SOMERS, N.Y. – The winter of 2011-12 may have been a delightful one for people who hate the cold, but maple trees had a confusing winter, especially after last year’s constantly frigid temperatures.

Maple trees produce sap most efficiently when the late winter temperatures fluctuate between 20 and 40 degrees. Since there has not been much fluctuation this year, explained Muscoot Farm’s maple syrup guru, Rich Focht, the sap harvests are meager. “If there’s a drought, there’s also a problem,” he said.

Sunday was maple sugaring day at Muscoot. The trees have been tapped. The sap was ready for the next step, processing in an evaporator. An evaporator is a wood-fueled machine that heats the watery sap thereby reducing it to a syrupy liquid. “This year you need about 100 gallons of sap to get one gallon of syrup,” Focht added.

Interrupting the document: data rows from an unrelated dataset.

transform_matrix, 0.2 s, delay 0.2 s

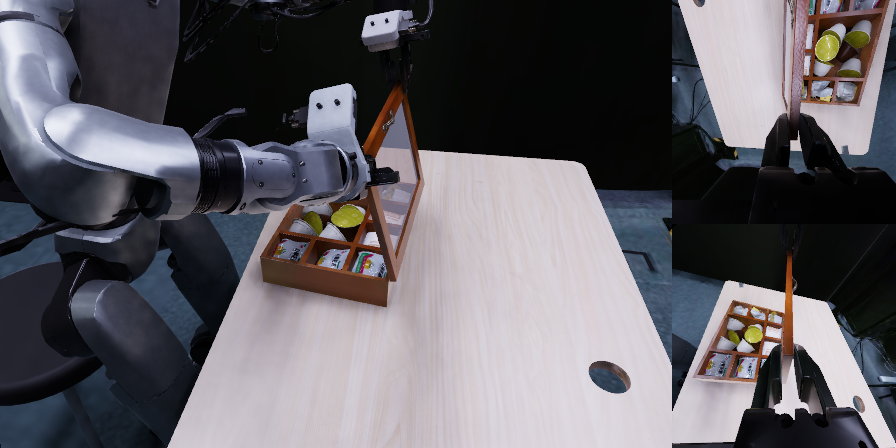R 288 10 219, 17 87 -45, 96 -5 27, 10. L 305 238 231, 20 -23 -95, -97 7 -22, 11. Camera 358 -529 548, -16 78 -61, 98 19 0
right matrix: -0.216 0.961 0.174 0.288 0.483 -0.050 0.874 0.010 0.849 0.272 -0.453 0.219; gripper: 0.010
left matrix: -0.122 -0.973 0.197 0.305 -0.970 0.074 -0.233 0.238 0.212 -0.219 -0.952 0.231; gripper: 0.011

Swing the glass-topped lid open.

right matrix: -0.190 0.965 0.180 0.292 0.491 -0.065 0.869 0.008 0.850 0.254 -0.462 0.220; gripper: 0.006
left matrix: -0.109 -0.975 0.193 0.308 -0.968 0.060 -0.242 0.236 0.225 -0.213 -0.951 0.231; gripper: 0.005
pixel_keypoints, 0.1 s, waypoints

Glen Barry had come from Carmel to see the sugaring process. “I never saw a commercial machine like this one and a professional who knows how to operate it. You hear about it and you read about it but to actually see it is amazing. Maple syrup is fantastic, it's seasonal, it's natural.”

The Carruth family from Brewster also enjoyed watching the sap turn to syrup. “My kids have loved maple syrup since they were little,” said Jane Carruth. “They find it really interesting to see how you get what we eat and where our food comes from.”

Andre Betz of North Salem was observing the operation with a more professional eye. He has just bought a 200-acre farm in Vermont, with 1,400 maple trees. “They’ve all got buckets,” he said. “This brings up more questions, but now at least I have a basic idea of the process before I go out and buy a 1,000-pound evaporator. I’m hoping the maple syrup I make will pay the property taxes.”

Maple sugaring at Muscoot will conclude next Sunday, March 11. It is on from 11 a.m. to 2:30 p.m. The following Saturday and Sunday, March 17 and 18, it is time to enjoy this season’s maple syrup at a pancake breakfast with the farm staff.